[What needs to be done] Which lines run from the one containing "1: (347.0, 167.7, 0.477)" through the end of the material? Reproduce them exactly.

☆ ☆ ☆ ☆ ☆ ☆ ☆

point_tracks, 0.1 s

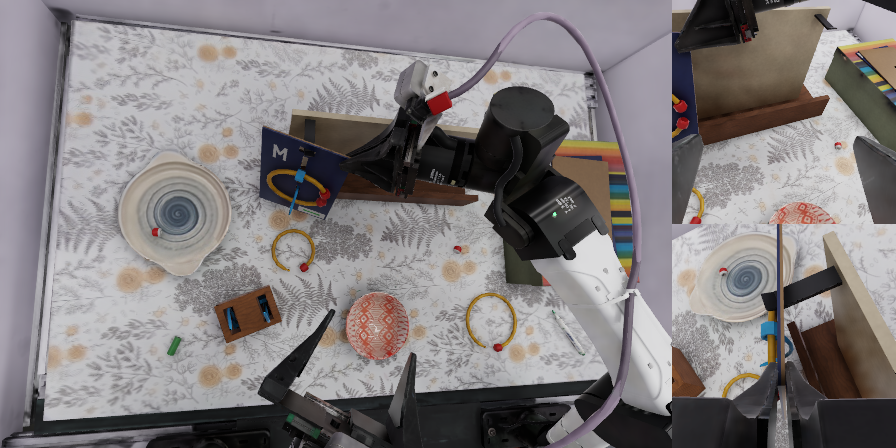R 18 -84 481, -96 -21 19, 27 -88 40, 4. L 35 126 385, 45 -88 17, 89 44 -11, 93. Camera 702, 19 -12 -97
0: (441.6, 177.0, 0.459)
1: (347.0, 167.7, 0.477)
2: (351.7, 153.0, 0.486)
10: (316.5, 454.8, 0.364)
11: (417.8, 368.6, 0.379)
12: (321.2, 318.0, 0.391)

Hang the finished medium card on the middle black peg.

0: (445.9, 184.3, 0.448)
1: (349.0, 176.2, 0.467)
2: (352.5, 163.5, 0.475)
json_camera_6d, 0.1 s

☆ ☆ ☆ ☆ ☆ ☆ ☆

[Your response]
1: (347.0, 167.7, 0.477)
2: (351.7, 153.0, 0.486)
10: (316.5, 454.8, 0.364)
11: (417.8, 368.6, 0.379)
12: (321.2, 318.0, 0.391)

Hang the finished medium card on the middle black peg.

0: (445.9, 184.3, 0.448)
1: (349.0, 176.2, 0.467)
2: (352.5, 163.5, 0.475)
json_camera_6d, 0.1 s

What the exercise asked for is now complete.